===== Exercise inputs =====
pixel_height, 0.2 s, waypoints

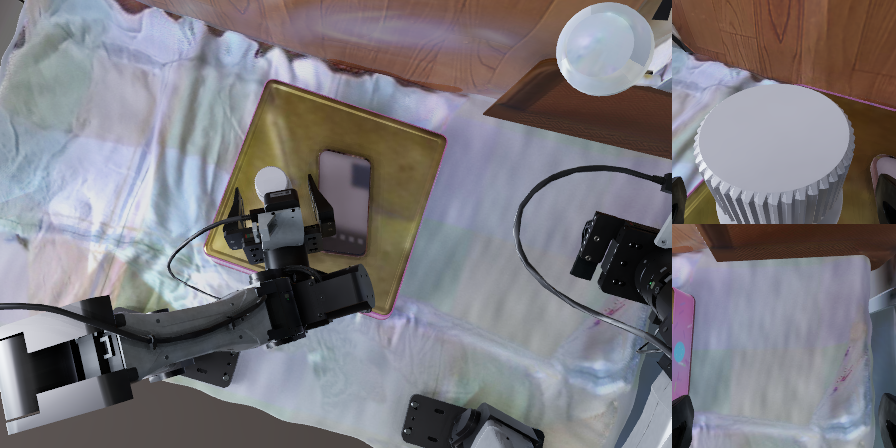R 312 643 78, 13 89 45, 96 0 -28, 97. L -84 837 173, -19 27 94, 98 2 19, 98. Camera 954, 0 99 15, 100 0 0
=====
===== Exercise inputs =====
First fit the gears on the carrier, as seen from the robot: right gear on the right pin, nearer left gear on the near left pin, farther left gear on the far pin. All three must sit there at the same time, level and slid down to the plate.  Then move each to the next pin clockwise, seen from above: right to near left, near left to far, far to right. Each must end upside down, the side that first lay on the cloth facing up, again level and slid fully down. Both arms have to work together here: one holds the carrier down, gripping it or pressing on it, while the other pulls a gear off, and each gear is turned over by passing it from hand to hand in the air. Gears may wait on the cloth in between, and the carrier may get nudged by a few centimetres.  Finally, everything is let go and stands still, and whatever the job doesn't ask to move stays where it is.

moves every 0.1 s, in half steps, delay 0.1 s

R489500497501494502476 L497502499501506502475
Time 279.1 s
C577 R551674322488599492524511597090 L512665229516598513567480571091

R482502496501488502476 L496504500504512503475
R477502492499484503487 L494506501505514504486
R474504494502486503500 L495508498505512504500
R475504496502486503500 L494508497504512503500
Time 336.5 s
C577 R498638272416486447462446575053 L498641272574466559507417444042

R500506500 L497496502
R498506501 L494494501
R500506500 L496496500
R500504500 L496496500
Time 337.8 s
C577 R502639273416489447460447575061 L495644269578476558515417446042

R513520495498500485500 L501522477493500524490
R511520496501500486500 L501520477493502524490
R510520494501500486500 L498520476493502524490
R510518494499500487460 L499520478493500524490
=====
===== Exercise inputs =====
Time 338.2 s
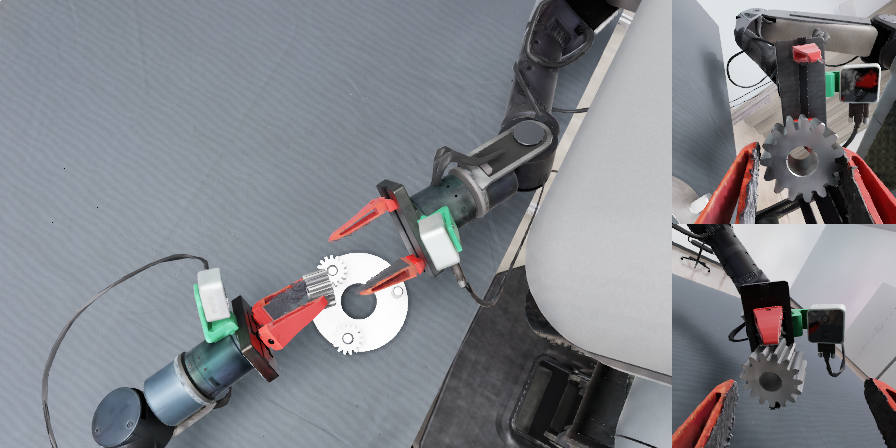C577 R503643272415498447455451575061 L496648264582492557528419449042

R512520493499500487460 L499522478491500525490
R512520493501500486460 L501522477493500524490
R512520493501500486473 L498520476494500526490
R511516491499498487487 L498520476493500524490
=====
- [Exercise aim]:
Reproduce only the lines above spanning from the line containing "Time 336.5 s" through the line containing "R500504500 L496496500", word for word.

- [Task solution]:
Time 336.5 s
C577 R498638272416486447462446575053 L498641272574466559507417444042

R500506500 L497496502
R498506501 L494494501
R500506500 L496496500
R500504500 L496496500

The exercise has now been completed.